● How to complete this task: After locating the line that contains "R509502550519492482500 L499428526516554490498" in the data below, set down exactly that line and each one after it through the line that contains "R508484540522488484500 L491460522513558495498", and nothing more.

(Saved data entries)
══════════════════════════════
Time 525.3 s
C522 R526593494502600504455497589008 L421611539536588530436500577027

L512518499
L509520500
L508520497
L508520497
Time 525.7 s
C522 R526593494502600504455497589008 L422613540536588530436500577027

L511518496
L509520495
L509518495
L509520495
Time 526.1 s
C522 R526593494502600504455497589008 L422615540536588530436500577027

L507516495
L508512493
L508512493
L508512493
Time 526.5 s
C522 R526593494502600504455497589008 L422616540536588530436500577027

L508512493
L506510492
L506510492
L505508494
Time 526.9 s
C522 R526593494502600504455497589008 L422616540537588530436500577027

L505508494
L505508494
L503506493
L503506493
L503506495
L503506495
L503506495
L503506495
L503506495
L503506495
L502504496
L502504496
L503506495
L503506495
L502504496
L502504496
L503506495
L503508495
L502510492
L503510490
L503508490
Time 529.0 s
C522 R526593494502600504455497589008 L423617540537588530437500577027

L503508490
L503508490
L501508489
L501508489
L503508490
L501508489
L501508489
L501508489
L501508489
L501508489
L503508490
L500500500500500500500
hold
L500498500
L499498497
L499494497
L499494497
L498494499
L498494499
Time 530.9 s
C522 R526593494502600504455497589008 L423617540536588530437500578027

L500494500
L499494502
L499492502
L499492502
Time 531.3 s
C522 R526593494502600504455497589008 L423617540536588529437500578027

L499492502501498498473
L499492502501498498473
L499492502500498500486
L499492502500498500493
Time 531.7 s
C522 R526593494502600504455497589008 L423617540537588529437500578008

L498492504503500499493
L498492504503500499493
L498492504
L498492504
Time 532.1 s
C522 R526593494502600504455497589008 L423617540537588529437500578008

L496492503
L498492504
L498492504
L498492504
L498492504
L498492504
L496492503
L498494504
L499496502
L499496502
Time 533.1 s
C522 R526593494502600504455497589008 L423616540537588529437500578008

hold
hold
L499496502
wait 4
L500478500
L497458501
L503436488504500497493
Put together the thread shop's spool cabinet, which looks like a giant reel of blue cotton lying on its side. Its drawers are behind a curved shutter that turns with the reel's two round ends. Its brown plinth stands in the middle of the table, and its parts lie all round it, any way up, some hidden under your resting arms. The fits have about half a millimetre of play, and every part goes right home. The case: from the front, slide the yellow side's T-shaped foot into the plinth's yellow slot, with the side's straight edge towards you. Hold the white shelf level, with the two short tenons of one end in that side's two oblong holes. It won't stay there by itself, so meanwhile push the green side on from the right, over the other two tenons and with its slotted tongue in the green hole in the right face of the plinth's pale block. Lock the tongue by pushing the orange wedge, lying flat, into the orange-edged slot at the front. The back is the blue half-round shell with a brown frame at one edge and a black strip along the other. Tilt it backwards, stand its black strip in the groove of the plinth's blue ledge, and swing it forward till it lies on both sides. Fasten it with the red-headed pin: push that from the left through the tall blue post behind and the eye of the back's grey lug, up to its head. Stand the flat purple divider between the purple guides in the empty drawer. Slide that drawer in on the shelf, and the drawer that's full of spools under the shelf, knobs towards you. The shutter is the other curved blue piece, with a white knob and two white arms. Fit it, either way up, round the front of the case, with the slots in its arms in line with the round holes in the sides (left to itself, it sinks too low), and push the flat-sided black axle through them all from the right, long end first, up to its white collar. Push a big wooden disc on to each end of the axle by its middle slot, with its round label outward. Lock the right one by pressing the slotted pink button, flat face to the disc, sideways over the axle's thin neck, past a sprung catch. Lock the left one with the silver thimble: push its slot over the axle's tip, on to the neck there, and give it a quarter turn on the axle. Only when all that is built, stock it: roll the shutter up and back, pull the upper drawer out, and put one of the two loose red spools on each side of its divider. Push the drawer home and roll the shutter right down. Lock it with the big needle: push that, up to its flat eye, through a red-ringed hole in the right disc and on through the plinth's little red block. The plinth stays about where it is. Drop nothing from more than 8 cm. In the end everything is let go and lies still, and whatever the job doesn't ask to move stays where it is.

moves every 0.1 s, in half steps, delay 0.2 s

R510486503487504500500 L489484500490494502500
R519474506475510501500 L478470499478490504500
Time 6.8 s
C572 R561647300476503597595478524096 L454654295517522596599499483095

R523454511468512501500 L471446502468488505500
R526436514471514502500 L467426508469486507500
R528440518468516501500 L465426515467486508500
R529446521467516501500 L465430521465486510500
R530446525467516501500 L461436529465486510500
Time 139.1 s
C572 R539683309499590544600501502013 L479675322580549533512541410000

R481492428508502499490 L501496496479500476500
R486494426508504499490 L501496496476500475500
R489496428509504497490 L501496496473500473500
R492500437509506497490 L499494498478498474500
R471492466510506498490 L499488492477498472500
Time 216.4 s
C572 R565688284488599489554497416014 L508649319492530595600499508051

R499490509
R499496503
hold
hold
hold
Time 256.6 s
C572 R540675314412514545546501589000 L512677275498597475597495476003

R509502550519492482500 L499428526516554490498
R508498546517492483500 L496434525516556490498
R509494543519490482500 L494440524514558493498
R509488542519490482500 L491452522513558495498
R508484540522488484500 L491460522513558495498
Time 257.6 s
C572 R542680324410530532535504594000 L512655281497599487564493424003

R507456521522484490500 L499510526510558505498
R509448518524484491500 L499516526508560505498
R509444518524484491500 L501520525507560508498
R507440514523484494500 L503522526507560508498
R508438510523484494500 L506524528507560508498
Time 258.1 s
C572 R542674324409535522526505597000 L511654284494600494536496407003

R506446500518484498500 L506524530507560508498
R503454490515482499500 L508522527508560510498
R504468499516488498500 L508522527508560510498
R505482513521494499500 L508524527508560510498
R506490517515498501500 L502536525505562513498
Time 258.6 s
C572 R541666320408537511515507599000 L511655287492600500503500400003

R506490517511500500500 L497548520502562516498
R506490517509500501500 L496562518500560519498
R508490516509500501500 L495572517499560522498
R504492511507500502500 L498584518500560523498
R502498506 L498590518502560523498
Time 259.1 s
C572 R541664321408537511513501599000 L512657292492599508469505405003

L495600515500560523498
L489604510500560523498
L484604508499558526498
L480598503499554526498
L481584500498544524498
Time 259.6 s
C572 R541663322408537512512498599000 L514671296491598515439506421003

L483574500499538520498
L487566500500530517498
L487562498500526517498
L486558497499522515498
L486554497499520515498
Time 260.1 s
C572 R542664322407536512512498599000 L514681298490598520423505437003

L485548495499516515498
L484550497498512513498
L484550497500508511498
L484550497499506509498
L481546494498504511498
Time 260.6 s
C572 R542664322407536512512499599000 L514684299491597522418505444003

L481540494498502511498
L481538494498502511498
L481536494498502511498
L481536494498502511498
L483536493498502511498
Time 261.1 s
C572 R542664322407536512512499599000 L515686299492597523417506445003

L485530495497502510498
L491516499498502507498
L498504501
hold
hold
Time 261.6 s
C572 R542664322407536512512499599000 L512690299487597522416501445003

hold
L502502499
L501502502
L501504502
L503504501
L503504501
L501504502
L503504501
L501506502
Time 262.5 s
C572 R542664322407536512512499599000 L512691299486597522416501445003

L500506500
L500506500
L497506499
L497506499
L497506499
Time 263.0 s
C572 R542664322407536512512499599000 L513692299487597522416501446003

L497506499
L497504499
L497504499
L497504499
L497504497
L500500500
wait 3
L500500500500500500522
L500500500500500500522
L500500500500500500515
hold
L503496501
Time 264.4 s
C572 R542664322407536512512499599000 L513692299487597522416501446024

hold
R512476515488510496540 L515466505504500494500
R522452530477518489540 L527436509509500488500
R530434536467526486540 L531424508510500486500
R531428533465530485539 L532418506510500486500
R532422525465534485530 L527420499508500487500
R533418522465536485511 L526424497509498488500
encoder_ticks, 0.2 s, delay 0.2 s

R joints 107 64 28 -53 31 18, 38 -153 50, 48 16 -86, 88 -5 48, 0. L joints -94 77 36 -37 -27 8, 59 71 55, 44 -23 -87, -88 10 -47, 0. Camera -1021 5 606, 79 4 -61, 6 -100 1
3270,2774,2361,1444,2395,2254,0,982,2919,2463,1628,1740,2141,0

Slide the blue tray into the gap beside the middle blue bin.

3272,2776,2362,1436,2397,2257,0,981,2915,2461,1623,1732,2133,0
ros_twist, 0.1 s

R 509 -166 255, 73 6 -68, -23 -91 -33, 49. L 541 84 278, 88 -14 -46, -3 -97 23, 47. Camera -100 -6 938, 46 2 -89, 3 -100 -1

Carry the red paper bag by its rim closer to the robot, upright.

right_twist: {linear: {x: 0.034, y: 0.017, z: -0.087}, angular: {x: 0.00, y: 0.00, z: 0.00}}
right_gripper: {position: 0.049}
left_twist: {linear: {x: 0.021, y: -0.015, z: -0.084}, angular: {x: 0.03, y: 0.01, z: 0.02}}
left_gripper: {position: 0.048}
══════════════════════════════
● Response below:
R509502550519492482500 L499428526516554490498
R508498546517492483500 L496434525516556490498
R509494543519490482500 L494440524514558493498
R509488542519490482500 L491452522513558495498
R508484540522488484500 L491460522513558495498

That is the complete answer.